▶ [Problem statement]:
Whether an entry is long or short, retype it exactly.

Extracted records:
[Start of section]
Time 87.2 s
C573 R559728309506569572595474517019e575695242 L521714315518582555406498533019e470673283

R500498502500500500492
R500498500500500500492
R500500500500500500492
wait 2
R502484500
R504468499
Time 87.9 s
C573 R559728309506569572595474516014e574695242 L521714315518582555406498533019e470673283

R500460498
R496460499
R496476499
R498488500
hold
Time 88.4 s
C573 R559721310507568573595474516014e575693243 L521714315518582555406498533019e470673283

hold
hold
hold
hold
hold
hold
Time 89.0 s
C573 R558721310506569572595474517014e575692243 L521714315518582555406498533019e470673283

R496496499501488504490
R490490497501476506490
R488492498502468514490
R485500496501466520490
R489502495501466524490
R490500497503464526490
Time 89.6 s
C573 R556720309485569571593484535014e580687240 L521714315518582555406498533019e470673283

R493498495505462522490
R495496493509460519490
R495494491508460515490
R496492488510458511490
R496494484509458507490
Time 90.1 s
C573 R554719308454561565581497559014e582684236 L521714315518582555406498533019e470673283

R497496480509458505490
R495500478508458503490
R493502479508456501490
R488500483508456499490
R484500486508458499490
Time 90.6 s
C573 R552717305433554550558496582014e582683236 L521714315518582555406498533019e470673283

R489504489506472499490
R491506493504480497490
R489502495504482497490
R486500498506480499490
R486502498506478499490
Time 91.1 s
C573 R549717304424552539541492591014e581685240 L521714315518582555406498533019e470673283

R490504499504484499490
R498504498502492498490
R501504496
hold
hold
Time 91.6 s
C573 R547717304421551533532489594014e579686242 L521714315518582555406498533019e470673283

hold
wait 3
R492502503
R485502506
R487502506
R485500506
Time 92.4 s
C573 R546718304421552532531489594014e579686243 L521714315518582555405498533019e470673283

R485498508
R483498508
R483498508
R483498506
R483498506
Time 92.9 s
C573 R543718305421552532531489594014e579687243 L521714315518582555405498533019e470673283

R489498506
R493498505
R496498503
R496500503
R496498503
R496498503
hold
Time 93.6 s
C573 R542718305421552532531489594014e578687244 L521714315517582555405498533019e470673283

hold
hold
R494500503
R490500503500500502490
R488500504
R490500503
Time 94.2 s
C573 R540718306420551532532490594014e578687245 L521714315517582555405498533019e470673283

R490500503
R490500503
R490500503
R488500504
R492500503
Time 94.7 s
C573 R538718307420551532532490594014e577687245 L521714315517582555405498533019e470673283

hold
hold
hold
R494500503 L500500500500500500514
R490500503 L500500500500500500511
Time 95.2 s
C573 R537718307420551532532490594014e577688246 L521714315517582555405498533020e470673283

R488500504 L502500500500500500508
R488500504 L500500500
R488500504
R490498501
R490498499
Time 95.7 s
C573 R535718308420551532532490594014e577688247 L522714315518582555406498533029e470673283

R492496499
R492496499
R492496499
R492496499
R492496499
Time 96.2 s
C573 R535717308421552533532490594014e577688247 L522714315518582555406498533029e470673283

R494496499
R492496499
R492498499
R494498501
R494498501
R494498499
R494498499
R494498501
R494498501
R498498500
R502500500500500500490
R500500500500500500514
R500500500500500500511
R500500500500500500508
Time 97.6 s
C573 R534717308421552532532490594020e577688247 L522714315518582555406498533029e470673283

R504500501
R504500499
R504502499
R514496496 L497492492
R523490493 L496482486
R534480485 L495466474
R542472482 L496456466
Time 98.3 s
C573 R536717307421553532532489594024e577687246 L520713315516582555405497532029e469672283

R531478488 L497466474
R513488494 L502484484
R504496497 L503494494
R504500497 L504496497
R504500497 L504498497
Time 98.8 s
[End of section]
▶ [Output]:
Time 87.2 s
C573 R559728309506569572595474517019e575695242 L521714315518582555406498533019e470673283

R500498502500500500492
R500498500500500500492
R500500500500500500492
wait 2
R502484500
R504468499
Time 87.9 s
C573 R559728309506569572595474516014e574695242 L521714315518582555406498533019e470673283

R500460498
R496460499
R496476499
R498488500
hold
Time 88.4 s
C573 R559721310507568573595474516014e575693243 L521714315518582555406498533019e470673283

hold
hold
hold
hold
hold
hold
Time 89.0 s
C573 R558721310506569572595474517014e575692243 L521714315518582555406498533019e470673283

R496496499501488504490
R490490497501476506490
R488492498502468514490
R485500496501466520490
R489502495501466524490
R490500497503464526490
Time 89.6 s
C573 R556720309485569571593484535014e580687240 L521714315518582555406498533019e470673283

R493498495505462522490
R495496493509460519490
R495494491508460515490
R496492488510458511490
R496494484509458507490
Time 90.1 s
C573 R554719308454561565581497559014e582684236 L521714315518582555406498533019e470673283

R497496480509458505490
R495500478508458503490
R493502479508456501490
R488500483508456499490
R484500486508458499490
Time 90.6 s
C573 R552717305433554550558496582014e582683236 L521714315518582555406498533019e470673283

R489504489506472499490
R491506493504480497490
R489502495504482497490
R486500498506480499490
R486502498506478499490
Time 91.1 s
C573 R549717304424552539541492591014e581685240 L521714315518582555406498533019e470673283

R490504499504484499490
R498504498502492498490
R501504496
hold
hold
Time 91.6 s
C573 R547717304421551533532489594014e579686242 L521714315518582555406498533019e470673283

hold
wait 3
R492502503
R485502506
R487502506
R485500506
Time 92.4 s
C573 R546718304421552532531489594014e579686243 L521714315518582555405498533019e470673283

R485498508
R483498508
R483498508
R483498506
R483498506
Time 92.9 s
C573 R543718305421552532531489594014e579687243 L521714315518582555405498533019e470673283

R489498506
R493498505
R496498503
R496500503
R496498503
R496498503
hold
Time 93.6 s
C573 R542718305421552532531489594014e578687244 L521714315517582555405498533019e470673283

hold
hold
R494500503
R490500503500500502490
R488500504
R490500503
Time 94.2 s
C573 R540718306420551532532490594014e578687245 L521714315517582555405498533019e470673283

R490500503
R490500503
R490500503
R488500504
R492500503
Time 94.7 s
C573 R538718307420551532532490594014e577687245 L521714315517582555405498533019e470673283

hold
hold
hold
R494500503 L500500500500500500514
R490500503 L500500500500500500511
Time 95.2 s
C573 R537718307420551532532490594014e577688246 L521714315517582555405498533020e470673283

R488500504 L502500500500500500508
R488500504 L500500500
R488500504
R490498501
R490498499
Time 95.7 s
C573 R535718308420551532532490594014e577688247 L522714315518582555406498533029e470673283

R492496499
R492496499
R492496499
R492496499
R492496499
Time 96.2 s
C573 R535717308421552533532490594014e577688247 L522714315518582555406498533029e470673283

R494496499
R492496499
R492498499
R494498501
R494498501
R494498499
R494498499
R494498501
R494498501
R498498500
R502500500500500500490
R500500500500500500514
R500500500500500500511
R500500500500500500508
Time 97.6 s
C573 R534717308421552532532490594020e577688247 L522714315518582555406498533029e470673283

R504500501
R504500499
R504502499
R514496496 L497492492
R523490493 L496482486
R534480485 L495466474
R542472482 L496456466
Time 98.3 s
C573 R536717307421553532532489594024e577687246 L520713315516582555405497532029e469672283

R531478488 L497466474
R513488494 L502484484
R504496497 L503494494
R504500497 L504496497
R504500497 L504498497
Time 98.8 s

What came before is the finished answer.